I poked his bicep. “You should be. Are you bulletproof too? To round out the whole superhero thing you have going on, I mean.”
“Eli?” Dante said and turned to him.
“Yeah?” He looked up from the intense but quiet argument he was having with Artie.
“Am I bulletproof?”
Artie turned around at that question and both brothers made a face.
“Sort of. Depends. It’s not fun, getting shot, so don’t try it without Cee around,” Eli advised.

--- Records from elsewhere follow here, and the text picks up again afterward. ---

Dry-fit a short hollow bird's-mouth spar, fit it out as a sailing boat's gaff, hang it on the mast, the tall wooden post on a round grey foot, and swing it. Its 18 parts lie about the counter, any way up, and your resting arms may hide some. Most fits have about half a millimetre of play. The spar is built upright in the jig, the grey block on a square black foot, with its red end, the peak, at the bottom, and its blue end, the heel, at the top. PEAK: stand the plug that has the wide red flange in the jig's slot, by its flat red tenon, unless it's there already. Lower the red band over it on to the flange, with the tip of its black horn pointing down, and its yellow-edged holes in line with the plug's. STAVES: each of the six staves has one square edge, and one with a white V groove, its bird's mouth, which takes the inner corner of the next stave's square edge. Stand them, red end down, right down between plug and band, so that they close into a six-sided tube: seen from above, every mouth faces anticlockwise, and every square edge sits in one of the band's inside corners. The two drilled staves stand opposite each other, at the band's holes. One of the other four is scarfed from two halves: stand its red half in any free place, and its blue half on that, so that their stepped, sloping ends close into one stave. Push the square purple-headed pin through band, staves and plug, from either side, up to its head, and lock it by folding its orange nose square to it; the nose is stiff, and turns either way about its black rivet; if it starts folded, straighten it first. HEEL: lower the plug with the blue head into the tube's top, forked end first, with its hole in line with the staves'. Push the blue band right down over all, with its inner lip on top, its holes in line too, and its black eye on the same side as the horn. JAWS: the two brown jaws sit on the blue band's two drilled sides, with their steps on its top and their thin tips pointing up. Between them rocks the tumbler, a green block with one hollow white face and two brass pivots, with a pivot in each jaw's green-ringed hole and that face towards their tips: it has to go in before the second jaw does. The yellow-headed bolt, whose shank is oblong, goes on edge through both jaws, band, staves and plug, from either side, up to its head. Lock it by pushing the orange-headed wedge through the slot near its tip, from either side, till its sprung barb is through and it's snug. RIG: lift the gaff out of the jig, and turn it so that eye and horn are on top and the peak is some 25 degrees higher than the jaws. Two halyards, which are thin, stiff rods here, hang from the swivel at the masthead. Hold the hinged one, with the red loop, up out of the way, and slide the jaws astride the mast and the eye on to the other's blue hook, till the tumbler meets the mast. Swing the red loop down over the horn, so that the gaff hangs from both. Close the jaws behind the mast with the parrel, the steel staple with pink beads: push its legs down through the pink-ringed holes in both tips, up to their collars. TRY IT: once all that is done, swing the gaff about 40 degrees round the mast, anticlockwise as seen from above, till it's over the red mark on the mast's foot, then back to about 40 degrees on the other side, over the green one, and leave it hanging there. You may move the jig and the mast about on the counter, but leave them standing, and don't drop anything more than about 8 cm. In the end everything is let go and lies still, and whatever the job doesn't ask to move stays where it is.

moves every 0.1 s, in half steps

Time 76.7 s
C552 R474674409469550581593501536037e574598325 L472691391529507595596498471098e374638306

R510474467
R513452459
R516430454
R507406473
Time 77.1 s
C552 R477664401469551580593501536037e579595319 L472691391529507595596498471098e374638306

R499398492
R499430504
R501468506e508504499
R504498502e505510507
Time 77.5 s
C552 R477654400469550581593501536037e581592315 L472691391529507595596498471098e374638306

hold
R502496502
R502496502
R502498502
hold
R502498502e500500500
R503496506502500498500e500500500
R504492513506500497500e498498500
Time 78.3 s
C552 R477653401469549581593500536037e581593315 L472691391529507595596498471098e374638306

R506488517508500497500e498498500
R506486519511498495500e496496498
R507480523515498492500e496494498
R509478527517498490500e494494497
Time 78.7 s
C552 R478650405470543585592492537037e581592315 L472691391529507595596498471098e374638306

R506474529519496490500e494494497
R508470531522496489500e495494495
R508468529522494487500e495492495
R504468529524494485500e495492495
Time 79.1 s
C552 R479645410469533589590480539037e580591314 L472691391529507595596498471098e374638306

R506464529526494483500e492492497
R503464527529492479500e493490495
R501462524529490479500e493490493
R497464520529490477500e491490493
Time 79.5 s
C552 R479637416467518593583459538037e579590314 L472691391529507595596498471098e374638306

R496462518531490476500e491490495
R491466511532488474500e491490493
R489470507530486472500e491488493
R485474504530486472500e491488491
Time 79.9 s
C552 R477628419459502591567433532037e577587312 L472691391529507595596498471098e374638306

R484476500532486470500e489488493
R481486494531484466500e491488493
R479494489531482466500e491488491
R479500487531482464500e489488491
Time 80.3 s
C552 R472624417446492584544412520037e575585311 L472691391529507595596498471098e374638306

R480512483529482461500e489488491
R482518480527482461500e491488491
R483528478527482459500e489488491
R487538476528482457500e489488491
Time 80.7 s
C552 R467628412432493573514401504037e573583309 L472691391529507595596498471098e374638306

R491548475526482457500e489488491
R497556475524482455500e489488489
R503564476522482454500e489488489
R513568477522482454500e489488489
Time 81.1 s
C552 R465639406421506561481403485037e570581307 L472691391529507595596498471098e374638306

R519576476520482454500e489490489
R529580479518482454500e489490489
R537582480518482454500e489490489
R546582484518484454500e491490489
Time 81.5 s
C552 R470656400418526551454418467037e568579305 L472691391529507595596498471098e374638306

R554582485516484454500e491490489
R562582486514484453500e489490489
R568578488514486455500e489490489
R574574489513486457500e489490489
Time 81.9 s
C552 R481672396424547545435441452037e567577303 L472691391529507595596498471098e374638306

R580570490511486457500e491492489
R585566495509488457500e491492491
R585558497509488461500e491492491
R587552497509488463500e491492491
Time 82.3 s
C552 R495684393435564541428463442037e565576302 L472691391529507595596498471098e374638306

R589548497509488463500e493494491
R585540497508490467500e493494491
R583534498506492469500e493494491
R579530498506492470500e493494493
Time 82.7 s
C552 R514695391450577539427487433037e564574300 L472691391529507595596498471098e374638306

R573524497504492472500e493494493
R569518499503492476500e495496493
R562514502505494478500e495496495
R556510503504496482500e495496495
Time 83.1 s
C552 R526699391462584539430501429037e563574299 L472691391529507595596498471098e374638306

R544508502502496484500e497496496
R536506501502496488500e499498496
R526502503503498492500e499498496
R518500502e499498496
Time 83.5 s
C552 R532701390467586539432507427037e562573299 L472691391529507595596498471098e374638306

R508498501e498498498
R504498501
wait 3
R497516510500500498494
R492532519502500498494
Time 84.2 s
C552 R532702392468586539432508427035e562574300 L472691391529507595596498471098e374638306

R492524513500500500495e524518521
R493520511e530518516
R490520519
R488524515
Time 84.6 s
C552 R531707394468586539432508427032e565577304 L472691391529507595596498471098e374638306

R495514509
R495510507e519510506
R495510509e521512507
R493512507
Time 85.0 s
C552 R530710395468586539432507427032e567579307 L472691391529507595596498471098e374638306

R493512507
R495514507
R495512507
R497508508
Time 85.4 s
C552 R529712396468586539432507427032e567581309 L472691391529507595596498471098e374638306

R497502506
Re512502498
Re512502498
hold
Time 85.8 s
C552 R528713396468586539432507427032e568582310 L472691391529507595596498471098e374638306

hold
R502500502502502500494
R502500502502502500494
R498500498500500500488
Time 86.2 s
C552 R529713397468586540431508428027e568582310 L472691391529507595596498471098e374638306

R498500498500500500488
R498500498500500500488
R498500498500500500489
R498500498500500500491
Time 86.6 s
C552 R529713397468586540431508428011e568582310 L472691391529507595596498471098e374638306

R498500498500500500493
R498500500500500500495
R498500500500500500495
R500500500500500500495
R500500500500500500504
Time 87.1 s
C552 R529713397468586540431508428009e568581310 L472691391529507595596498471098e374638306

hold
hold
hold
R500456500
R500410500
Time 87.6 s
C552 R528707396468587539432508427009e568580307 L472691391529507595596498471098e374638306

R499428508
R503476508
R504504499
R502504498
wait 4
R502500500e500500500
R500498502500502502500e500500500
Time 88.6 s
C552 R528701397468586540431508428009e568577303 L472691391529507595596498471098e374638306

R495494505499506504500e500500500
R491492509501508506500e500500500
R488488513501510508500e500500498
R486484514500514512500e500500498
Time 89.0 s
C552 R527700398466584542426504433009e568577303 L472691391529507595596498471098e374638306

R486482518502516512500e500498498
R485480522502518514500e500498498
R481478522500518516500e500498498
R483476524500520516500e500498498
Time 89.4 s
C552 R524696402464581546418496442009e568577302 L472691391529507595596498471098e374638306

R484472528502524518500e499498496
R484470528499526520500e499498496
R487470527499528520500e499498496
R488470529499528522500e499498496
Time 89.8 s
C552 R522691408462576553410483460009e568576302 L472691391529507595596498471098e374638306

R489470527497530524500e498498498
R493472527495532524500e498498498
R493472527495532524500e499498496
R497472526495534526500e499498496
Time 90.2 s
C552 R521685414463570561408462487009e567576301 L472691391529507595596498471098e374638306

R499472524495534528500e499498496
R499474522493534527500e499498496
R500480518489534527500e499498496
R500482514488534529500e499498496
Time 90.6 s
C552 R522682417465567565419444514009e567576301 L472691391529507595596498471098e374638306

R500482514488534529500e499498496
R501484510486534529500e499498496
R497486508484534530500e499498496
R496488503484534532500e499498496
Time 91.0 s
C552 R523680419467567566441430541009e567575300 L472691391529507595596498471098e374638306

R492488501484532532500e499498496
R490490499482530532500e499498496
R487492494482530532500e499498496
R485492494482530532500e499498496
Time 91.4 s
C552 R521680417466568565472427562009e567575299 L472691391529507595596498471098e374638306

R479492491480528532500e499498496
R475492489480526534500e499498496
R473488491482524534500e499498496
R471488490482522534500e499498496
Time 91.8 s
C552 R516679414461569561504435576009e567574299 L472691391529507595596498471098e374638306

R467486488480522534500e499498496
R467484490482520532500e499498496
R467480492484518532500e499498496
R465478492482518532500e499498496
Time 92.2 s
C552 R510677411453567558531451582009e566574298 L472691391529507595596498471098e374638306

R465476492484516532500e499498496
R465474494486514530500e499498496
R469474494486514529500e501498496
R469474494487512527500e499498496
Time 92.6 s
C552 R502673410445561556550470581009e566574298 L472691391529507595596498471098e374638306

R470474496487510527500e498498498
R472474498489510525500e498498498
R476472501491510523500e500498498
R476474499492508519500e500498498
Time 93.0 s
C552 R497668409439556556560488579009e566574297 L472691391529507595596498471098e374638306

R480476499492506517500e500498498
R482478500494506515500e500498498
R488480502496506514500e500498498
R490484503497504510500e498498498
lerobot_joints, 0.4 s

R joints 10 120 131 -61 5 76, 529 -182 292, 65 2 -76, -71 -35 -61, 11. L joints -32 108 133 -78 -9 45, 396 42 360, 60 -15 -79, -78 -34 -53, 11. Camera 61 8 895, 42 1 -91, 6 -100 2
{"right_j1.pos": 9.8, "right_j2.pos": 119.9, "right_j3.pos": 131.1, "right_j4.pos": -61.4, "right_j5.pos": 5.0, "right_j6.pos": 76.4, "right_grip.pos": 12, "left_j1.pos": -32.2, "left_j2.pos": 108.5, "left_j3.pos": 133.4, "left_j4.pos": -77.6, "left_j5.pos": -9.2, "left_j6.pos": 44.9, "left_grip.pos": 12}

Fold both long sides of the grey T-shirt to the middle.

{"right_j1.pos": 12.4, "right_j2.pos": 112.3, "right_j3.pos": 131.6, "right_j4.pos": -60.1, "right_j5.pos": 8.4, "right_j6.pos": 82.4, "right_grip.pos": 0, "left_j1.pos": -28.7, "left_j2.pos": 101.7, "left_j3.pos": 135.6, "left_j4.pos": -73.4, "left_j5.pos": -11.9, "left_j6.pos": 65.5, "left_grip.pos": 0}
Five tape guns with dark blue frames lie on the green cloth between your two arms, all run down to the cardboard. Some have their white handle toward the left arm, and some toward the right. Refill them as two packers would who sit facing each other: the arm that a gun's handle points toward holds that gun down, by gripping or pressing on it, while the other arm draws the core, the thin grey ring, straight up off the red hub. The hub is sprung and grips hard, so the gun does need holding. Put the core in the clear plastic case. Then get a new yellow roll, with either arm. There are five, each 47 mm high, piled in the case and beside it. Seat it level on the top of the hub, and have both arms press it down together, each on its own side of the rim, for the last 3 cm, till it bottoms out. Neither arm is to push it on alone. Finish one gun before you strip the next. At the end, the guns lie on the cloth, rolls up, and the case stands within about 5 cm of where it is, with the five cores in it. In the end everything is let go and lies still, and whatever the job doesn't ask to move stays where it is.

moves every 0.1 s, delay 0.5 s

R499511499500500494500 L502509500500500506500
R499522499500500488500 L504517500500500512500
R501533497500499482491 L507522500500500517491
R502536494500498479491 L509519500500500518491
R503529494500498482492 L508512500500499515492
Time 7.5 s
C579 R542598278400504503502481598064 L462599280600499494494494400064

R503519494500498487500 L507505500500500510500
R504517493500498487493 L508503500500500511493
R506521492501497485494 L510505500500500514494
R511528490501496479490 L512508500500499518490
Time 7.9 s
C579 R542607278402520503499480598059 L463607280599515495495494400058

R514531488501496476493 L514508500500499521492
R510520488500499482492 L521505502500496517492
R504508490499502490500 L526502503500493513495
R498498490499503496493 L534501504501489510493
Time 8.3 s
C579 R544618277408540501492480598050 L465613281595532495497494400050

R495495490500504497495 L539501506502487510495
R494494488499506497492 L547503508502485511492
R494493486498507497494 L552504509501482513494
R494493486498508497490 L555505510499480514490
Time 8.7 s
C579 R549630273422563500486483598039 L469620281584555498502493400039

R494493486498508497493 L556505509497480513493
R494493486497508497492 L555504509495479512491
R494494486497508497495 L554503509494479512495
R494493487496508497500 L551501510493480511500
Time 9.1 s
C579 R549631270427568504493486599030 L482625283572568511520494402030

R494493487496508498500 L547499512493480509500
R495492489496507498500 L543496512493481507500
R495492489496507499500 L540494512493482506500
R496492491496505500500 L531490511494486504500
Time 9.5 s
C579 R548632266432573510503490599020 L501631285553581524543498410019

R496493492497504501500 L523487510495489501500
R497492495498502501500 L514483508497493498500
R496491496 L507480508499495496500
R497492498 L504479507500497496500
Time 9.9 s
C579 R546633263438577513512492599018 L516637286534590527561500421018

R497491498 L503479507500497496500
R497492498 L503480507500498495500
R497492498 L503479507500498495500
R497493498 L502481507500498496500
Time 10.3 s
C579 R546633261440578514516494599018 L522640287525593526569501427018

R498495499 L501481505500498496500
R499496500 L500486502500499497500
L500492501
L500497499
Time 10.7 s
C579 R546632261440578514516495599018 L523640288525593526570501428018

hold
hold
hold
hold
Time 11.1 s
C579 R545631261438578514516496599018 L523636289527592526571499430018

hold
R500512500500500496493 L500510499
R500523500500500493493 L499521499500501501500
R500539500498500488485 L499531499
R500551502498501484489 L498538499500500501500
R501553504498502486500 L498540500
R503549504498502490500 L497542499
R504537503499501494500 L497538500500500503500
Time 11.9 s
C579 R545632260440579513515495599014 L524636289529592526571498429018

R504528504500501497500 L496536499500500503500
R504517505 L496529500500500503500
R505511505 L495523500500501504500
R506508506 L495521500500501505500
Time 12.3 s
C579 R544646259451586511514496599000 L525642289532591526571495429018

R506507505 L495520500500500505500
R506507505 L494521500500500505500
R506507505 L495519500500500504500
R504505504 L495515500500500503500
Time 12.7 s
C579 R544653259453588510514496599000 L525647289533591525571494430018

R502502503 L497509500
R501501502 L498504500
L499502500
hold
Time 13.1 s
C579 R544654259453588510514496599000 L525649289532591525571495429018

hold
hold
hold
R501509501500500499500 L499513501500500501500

“That doesn’t sound promising,” I muttered.
Dante looked troubled.
We sat and let the duende pull our hair into complicated braids until Artie and Eli turned around and faced us.
It was the first time since I woke up that I saw Eli. I don’t know what I expected, knowing what I did. Maybe some kind of revelation, maybe for him to be plainer, more ordinary now that I understood the most central fact about him. Instead, he seemed more himself, like he was now able to move freely as he was meant to, comfortable in his own skin. He studied both of us for a long moment before he sighed and looked at Artie.
“It’s the only thing I can think of. And Azolata might have a better idea on how to go forward,” Artie said.
Eli bared his teeth, a move that was so wolflike, I had to choke down my laughter.
When I looked at Dante, he was doing the same thing, trying to mimic the same look of fierce disgust.
I couldn’t stop my laughter at him. He looked like a puppy trying to stare down a much bigger dog.
“Come on. I’ll tell Lou to buy you a donut,” Artie said and patted his older brother.
Eli gave in and we all followed Artie out of the woods. At the last moment, I turned and waved at the duende, who were gathered around the rocks we had been sitting on. They waved back.